The changes to tariff are mostly about flexibility, so it should still be transparent; you should still be able to work out what people are being paid, which I think is important, and you should be able to benchmark between different providers, but instead of paying for each operation and each widget bit by bit, you can have formulas that try to reflect fixed costs. You can do it in a different way that adds some flexibility into the system, which I think is important when you are trying to bring providers and commissioners into common alignment over where the money is going. Tariffs had the problem of setting them at each other’s throats sometimes, because every time someone was admitted to a hospital you would get another payment, so commissioners wanted to keep it down and providers wanted to keep it up. There is the chance to try to align some of those incentives, but there is still a lot of gap around what actually will go down to place and what will determine it; of course, again, the budgets need to be equitable.
Nigel Edwards: Richard, if I may, I think a very important point that ought to be made here is that because the allocations will now shift from 100-plus clinical commissioning groups to 42 ICSs, the variations between them will be evened out. There will need to be some way of recognising the fact that within an ICS, you have very different patterns of need, which at the moment are recognised by the allocation formula, but in the future will not be. The money will be received by the ICS, so I think there is a question there. I know that local authorities—and, indeed, GPs and primary care networks—will want to say, “If we are in a particularly deprived area and we have historically had higher funding to recognise that, we would expect that to continue.” There ought to be a line of sight from the national allocation formula based on need to the money that is received by our locality.

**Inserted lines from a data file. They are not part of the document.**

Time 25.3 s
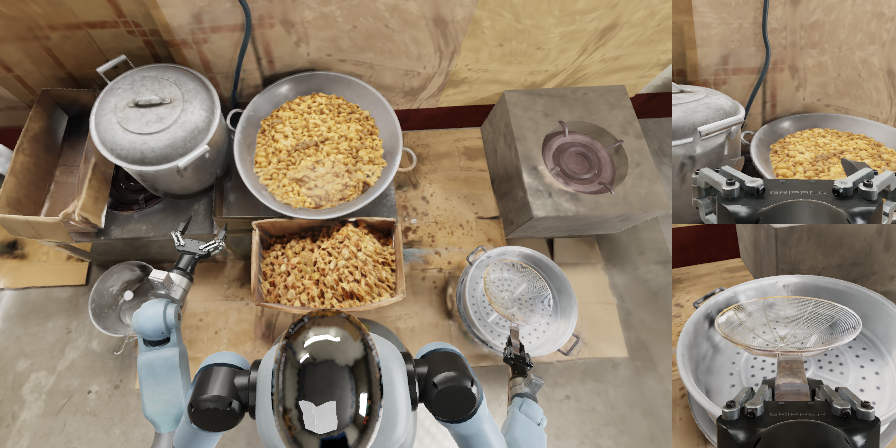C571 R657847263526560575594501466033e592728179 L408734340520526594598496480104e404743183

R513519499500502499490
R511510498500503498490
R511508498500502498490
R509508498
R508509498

Sorry, Richard. I thought you made a really good point.
Richard Murray: That is absolutely all right. On capital, the Bill does not really change the way that capital works in this system. The only difference is the ability of the Department, through NHS England, to cap the spending of foundation trusts, which they have not been able to do in the past. There are some limits around them being able to do that, but it gives an additional lever at national level. Having said that, the way that capital is working in the system has changed fundamentally already: some capital goes through an allocation system, a bit like the revenue funding, and I am leading a review for NHS England now on how that money flows.
The bit that I think is really uncertain is how the big hospital schemes get picked. That is the bit that looks very different. Obviously, there is a manifesto commitment. There used to be a process by which it was determined whether providers could afford to repay—if they could do it through loans, or if there was a need system. That is now going off in a completely different place, and I think that is the bit that is not quite clear. How does that work within this system? Who gets to choose how those projects get picked, so to speak? That is the big change but, again, it is not actually in the Bill; it is being done under the existing rules.